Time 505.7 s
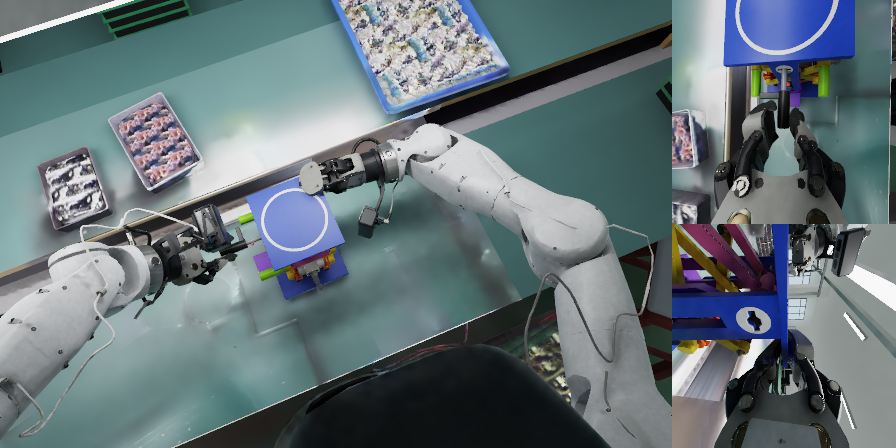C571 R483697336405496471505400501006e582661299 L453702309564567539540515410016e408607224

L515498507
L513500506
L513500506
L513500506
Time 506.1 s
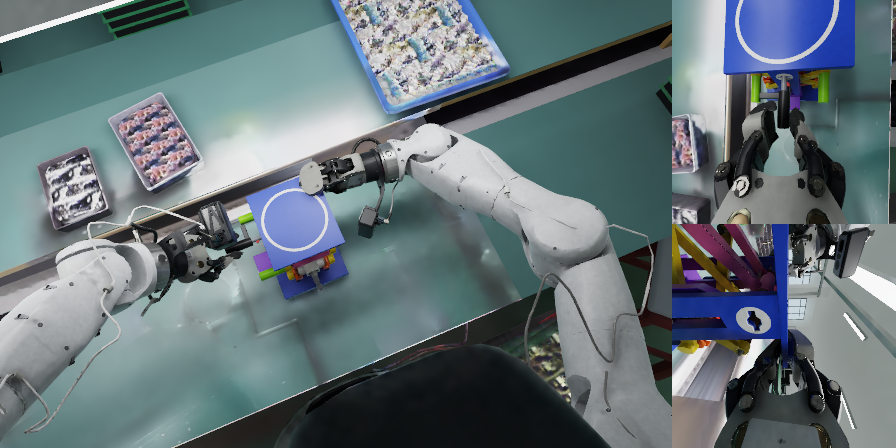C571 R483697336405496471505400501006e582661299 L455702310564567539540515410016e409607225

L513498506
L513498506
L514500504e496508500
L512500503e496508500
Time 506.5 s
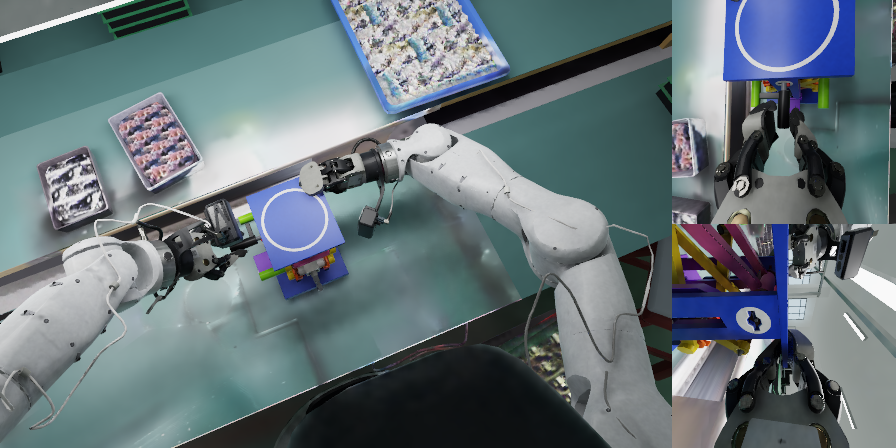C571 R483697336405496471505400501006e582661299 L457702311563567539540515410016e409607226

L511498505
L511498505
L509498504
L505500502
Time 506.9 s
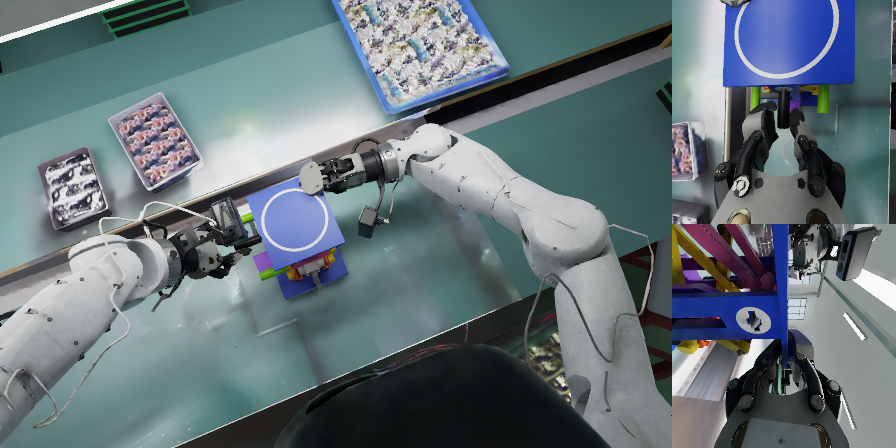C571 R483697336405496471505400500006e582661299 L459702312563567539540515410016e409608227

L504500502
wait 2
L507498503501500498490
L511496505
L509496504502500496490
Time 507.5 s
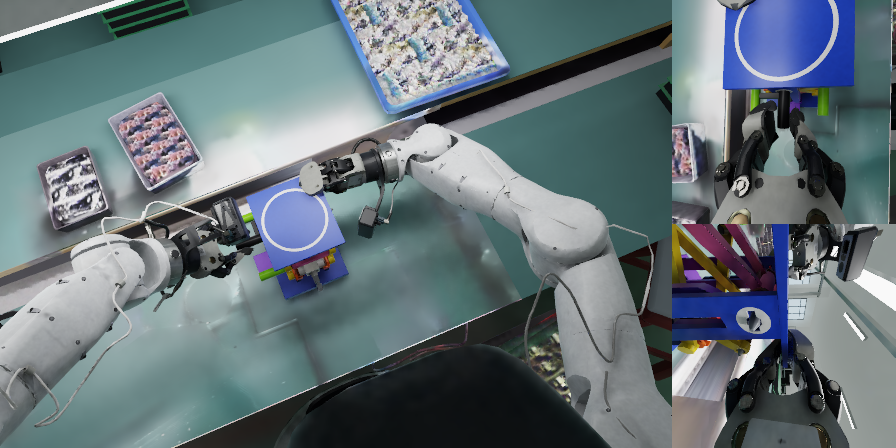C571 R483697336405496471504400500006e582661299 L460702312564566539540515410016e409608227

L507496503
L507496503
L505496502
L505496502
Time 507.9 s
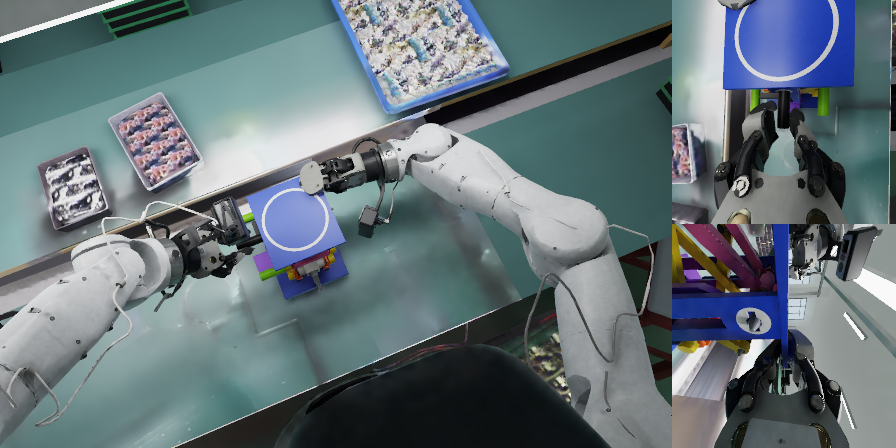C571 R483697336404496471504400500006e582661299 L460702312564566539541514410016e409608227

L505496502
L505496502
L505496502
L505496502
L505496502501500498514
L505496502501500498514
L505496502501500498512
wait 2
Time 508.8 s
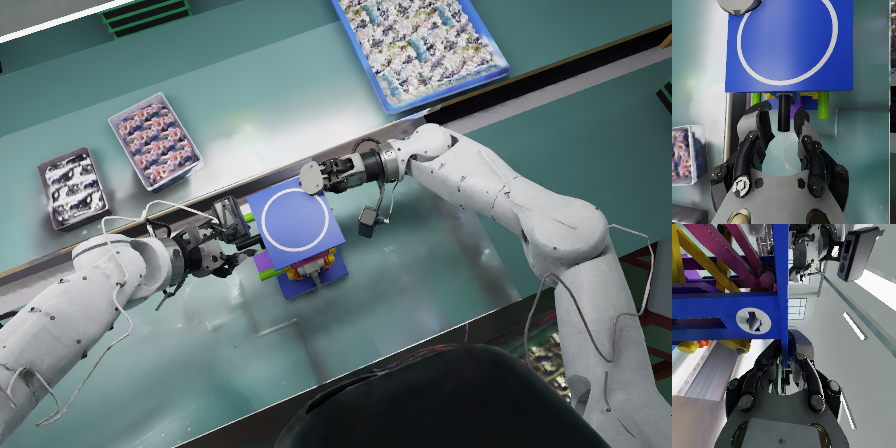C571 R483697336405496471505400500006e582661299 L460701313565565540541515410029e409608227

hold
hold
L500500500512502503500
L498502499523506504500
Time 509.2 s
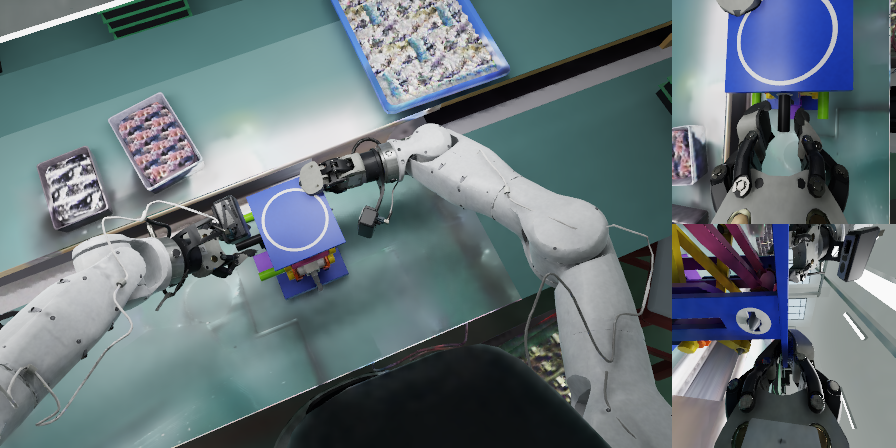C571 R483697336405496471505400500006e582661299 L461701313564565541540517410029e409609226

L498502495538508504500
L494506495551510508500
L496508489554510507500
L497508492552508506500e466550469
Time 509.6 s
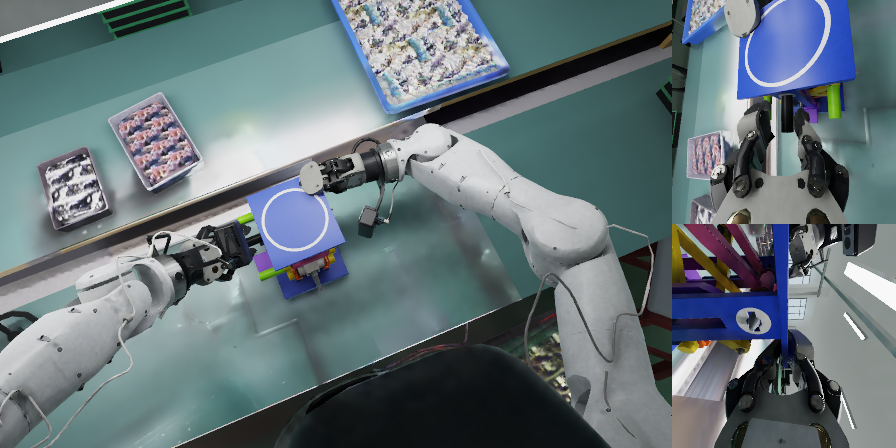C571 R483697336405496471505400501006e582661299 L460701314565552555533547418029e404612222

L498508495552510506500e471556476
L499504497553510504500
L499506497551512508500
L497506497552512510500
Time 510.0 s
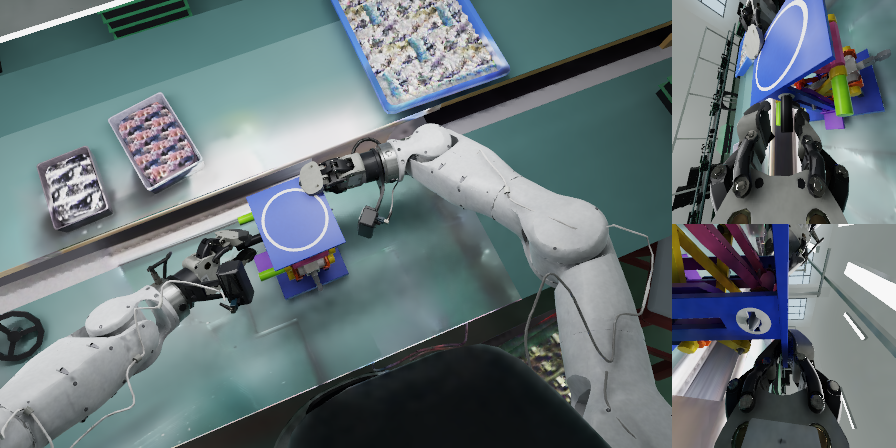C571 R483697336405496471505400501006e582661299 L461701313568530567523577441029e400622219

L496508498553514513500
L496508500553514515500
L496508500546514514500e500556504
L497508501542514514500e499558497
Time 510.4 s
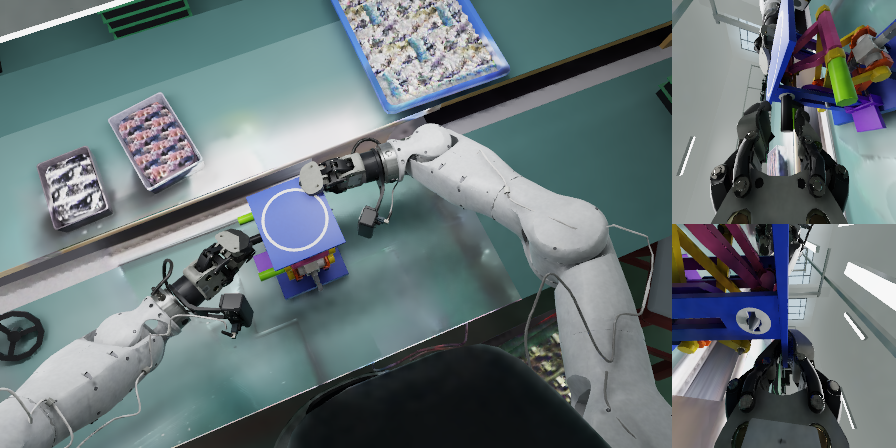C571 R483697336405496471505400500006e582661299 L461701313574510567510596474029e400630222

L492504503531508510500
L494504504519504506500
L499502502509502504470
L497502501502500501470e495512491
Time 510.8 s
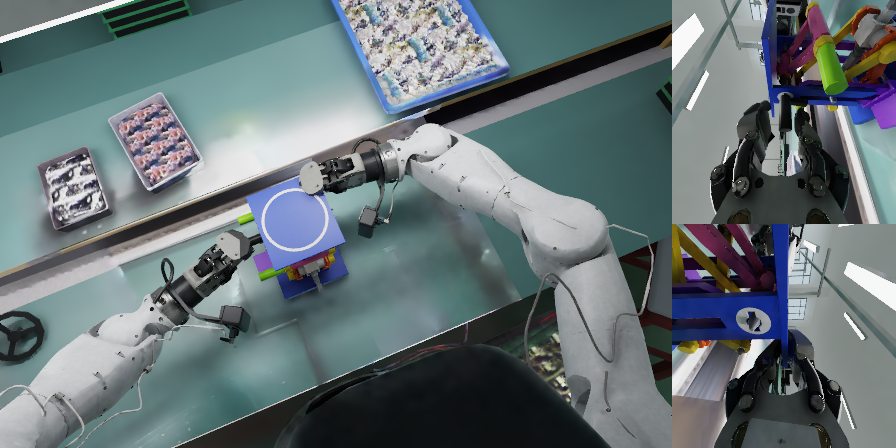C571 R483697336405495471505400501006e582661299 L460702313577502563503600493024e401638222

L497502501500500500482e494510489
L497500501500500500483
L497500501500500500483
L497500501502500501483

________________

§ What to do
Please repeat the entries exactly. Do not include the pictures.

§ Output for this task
Time 505.7 s
C571 R483697336405496471505400501006e582661299 L453702309564567539540515410016e408607224

L515498507
L513500506
L513500506
L513500506
Time 506.1 s
C571 R483697336405496471505400501006e582661299 L455702310564567539540515410016e409607225

L513498506
L513498506
L514500504e496508500
L512500503e496508500
Time 506.5 s
C571 R483697336405496471505400501006e582661299 L457702311563567539540515410016e409607226

L511498505
L511498505
L509498504
L505500502
Time 506.9 s
C571 R483697336405496471505400500006e582661299 L459702312563567539540515410016e409608227

L504500502
wait 2
L507498503501500498490
L511496505
L509496504502500496490
Time 507.5 s
C571 R483697336405496471504400500006e582661299 L460702312564566539540515410016e409608227

L507496503
L507496503
L505496502
L505496502
Time 507.9 s
C571 R483697336404496471504400500006e582661299 L460702312564566539541514410016e409608227

L505496502
L505496502
L505496502
L505496502
L505496502501500498514
L505496502501500498514
L505496502501500498512
wait 2
Time 508.8 s
C571 R483697336405496471505400500006e582661299 L460701313565565540541515410029e409608227

hold
hold
L500500500512502503500
L498502499523506504500
Time 509.2 s
C571 R483697336405496471505400500006e582661299 L461701313564565541540517410029e409609226

L498502495538508504500
L494506495551510508500
L496508489554510507500
L497508492552508506500e466550469
Time 509.6 s
C571 R483697336405496471505400501006e582661299 L460701314565552555533547418029e404612222

L498508495552510506500e471556476
L499504497553510504500
L499506497551512508500
L497506497552512510500
Time 510.0 s
C571 R483697336405496471505400501006e582661299 L461701313568530567523577441029e400622219

L496508498553514513500
L496508500553514515500
L496508500546514514500e500556504
L497508501542514514500e499558497
Time 510.4 s
C571 R483697336405496471505400500006e582661299 L461701313574510567510596474029e400630222

L492504503531508510500
L494504504519504506500
L499502502509502504470
L497502501502500501470e495512491
Time 510.8 s
C571 R483697336405495471505400501006e582661299 L460702313577502563503600493024e401638222

L497502501500500500482e494510489
L497500501500500500483
L497500501500500500483
L497500501502500501483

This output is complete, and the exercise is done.